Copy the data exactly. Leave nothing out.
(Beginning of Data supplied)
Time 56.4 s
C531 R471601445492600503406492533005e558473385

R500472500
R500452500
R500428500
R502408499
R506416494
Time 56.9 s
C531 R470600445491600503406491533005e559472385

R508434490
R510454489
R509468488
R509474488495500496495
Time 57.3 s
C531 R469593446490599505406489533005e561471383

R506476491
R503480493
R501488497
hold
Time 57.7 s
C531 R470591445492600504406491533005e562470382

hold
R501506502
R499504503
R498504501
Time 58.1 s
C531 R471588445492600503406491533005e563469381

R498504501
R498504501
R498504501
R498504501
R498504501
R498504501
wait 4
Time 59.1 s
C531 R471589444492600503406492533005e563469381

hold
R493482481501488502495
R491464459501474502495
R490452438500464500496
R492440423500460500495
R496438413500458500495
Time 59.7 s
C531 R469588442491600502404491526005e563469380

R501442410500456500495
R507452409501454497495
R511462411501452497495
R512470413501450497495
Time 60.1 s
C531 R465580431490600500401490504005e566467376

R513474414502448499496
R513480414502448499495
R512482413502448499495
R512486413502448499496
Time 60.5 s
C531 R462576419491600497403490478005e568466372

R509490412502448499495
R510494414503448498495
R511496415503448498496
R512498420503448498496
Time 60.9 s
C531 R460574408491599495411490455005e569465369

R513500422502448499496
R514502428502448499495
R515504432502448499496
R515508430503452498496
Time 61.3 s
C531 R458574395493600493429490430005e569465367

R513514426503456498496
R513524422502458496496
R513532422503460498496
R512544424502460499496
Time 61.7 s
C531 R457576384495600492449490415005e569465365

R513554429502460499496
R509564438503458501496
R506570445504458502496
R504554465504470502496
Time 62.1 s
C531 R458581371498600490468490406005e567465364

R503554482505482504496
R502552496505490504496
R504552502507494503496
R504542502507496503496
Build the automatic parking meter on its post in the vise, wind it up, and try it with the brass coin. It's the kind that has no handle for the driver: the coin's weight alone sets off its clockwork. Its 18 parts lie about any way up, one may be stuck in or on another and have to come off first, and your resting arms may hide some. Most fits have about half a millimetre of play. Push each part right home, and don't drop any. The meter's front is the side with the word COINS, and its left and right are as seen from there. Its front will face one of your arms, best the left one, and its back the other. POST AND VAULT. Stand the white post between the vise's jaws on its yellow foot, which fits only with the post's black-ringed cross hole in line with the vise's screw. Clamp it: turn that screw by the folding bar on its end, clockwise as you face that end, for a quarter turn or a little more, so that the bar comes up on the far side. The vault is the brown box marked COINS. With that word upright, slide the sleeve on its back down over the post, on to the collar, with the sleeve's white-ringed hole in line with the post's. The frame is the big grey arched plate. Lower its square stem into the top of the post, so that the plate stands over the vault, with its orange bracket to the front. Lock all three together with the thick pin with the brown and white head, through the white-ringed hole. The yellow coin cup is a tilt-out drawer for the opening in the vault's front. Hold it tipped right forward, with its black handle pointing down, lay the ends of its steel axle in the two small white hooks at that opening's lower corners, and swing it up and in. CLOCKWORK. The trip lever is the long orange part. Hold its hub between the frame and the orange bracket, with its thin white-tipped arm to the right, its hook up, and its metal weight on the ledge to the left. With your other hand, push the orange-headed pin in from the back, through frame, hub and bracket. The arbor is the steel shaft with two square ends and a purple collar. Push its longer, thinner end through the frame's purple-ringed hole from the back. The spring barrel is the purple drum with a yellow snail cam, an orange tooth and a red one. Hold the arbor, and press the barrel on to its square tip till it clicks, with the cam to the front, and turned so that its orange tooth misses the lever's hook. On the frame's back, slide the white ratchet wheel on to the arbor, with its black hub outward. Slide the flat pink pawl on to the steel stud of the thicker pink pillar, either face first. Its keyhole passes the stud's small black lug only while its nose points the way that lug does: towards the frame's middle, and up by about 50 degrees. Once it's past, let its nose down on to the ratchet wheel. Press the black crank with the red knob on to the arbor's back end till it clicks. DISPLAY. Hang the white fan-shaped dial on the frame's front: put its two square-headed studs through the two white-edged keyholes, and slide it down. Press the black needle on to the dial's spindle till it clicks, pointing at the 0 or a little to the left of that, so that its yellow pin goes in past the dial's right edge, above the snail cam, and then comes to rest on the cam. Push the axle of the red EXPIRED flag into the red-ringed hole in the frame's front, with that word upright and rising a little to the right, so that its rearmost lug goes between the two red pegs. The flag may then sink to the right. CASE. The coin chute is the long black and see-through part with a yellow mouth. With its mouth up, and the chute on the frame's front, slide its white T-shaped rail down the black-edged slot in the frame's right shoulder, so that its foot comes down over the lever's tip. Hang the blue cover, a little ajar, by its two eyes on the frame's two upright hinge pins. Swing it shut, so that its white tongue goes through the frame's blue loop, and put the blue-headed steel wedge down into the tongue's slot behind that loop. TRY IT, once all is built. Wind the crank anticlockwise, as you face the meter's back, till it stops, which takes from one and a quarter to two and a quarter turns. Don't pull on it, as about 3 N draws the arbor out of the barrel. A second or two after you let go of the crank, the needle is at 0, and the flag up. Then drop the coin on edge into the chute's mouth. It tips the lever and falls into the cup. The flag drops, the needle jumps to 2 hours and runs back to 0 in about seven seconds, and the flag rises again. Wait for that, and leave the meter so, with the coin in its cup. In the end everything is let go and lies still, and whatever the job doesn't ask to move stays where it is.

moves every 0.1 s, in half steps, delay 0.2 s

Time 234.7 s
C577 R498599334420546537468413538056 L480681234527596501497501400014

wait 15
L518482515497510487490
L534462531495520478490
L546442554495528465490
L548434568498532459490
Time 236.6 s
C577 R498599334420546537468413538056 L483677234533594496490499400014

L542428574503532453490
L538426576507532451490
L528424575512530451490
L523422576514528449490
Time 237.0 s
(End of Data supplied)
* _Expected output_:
Time 56.4 s
C531 R471601445492600503406492533005e558473385

R500472500
R500452500
R500428500
R502408499
R506416494
Time 56.9 s
C531 R470600445491600503406491533005e559472385

R508434490
R510454489
R509468488
R509474488495500496495
Time 57.3 s
C531 R469593446490599505406489533005e561471383

R506476491
R503480493
R501488497
hold
Time 57.7 s
C531 R470591445492600504406491533005e562470382

hold
R501506502
R499504503
R498504501
Time 58.1 s
C531 R471588445492600503406491533005e563469381

R498504501
R498504501
R498504501
R498504501
R498504501
R498504501
wait 4
Time 59.1 s
C531 R471589444492600503406492533005e563469381

hold
R493482481501488502495
R491464459501474502495
R490452438500464500496
R492440423500460500495
R496438413500458500495
Time 59.7 s
C531 R469588442491600502404491526005e563469380

R501442410500456500495
R507452409501454497495
R511462411501452497495
R512470413501450497495
Time 60.1 s
C531 R465580431490600500401490504005e566467376

R513474414502448499496
R513480414502448499495
R512482413502448499495
R512486413502448499496
Time 60.5 s
C531 R462576419491600497403490478005e568466372

R509490412502448499495
R510494414503448498495
R511496415503448498496
R512498420503448498496
Time 60.9 s
C531 R460574408491599495411490455005e569465369

R513500422502448499496
R514502428502448499495
R515504432502448499496
R515508430503452498496
Time 61.3 s
C531 R458574395493600493429490430005e569465367

R513514426503456498496
R513524422502458496496
R513532422503460498496
R512544424502460499496
Time 61.7 s
C531 R457576384495600492449490415005e569465365

R513554429502460499496
R509564438503458501496
R506570445504458502496
R504554465504470502496
Time 62.1 s
C531 R458581371498600490468490406005e567465364

R503554482505482504496
R502552496505490504496
R504552502507494503496
R504542502507496503496
Build the automatic parking meter on its post in the vise, wind it up, and try it with the brass coin. It's the kind that has no handle for the driver: the coin's weight alone sets off its clockwork. Its 18 parts lie about any way up, one may be stuck in or on another and have to come off first, and your resting arms may hide some. Most fits have about half a millimetre of play. Push each part right home, and don't drop any. The meter's front is the side with the word COINS, and its left and right are as seen from there. Its front will face one of your arms, best the left one, and its back the other. POST AND VAULT. Stand the white post between the vise's jaws on its yellow foot, which fits only with the post's black-ringed cross hole in line with the vise's screw. Clamp it: turn that screw by the folding bar on its end, clockwise as you face that end, for a quarter turn or a little more, so that the bar comes up on the far side. The vault is the brown box marked COINS. With that word upright, slide the sleeve on its back down over the post, on to the collar, with the sleeve's white-ringed hole in line with the post's. The frame is the big grey arched plate. Lower its square stem into the top of the post, so that the plate stands over the vault, with its orange bracket to the front. Lock all three together with the thick pin with the brown and white head, through the white-ringed hole. The yellow coin cup is a tilt-out drawer for the opening in the vault's front. Hold it tipped right forward, with its black handle pointing down, lay the ends of its steel axle in the two small white hooks at that opening's lower corners, and swing it up and in. CLOCKWORK. The trip lever is the long orange part. Hold its hub between the frame and the orange bracket, with its thin white-tipped arm to the right, its hook up, and its metal weight on the ledge to the left. With your other hand, push the orange-headed pin in from the back, through frame, hub and bracket. The arbor is the steel shaft with two square ends and a purple collar. Push its longer, thinner end through the frame's purple-ringed hole from the back. The spring barrel is the purple drum with a yellow snail cam, an orange tooth and a red one. Hold the arbor, and press the barrel on to its square tip till it clicks, with the cam to the front, and turned so that its orange tooth misses the lever's hook. On the frame's back, slide the white ratchet wheel on to the arbor, with its black hub outward. Slide the flat pink pawl on to the steel stud of the thicker pink pillar, either face first. Its keyhole passes the stud's small black lug only while its nose points the way that lug does: towards the frame's middle, and up by about 50 degrees. Once it's past, let its nose down on to the ratchet wheel. Press the black crank with the red knob on to the arbor's back end till it clicks. DISPLAY. Hang the white fan-shaped dial on the frame's front: put its two square-headed studs through the two white-edged keyholes, and slide it down. Press the black needle on to the dial's spindle till it clicks, pointing at the 0 or a little to the left of that, so that its yellow pin goes in past the dial's right edge, above the snail cam, and then comes to rest on the cam. Push the axle of the red EXPIRED flag into the red-ringed hole in the frame's front, with that word upright and rising a little to the right, so that its rearmost lug goes between the two red pegs. The flag may then sink to the right. CASE. The coin chute is the long black and see-through part with a yellow mouth. With its mouth up, and the chute on the frame's front, slide its white T-shaped rail down the black-edged slot in the frame's right shoulder, so that its foot comes down over the lever's tip. Hang the blue cover, a little ajar, by its two eyes on the frame's two upright hinge pins. Swing it shut, so that its white tongue goes through the frame's blue loop, and put the blue-headed steel wedge down into the tongue's slot behind that loop. TRY IT, once all is built. Wind the crank anticlockwise, as you face the meter's back, till it stops, which takes from one and a quarter to two and a quarter turns. Don't pull on it, as about 3 N draws the arbor out of the barrel. A second or two after you let go of the crank, the needle is at 0, and the flag up. Then drop the coin on edge into the chute's mouth. It tips the lever and falls into the cup. The flag drops, the needle jumps to 2 hours and runs back to 0 in about seven seconds, and the flag rises again. Wait for that, and leave the meter so, with the coin in its cup. In the end everything is let go and lies still, and whatever the job doesn't ask to move stays where it is.

moves every 0.1 s, in half steps, delay 0.2 s

Time 234.7 s
C577 R498599334420546537468413538056 L480681234527596501497501400014

wait 15
L518482515497510487490
L534462531495520478490
L546442554495528465490
L548434568498532459490
Time 236.6 s
C577 R498599334420546537468413538056 L483677234533594496490499400014

L542428574503532453490
L538426576507532451490
L528424575512530451490
L523422576514528449490
Time 237.0 s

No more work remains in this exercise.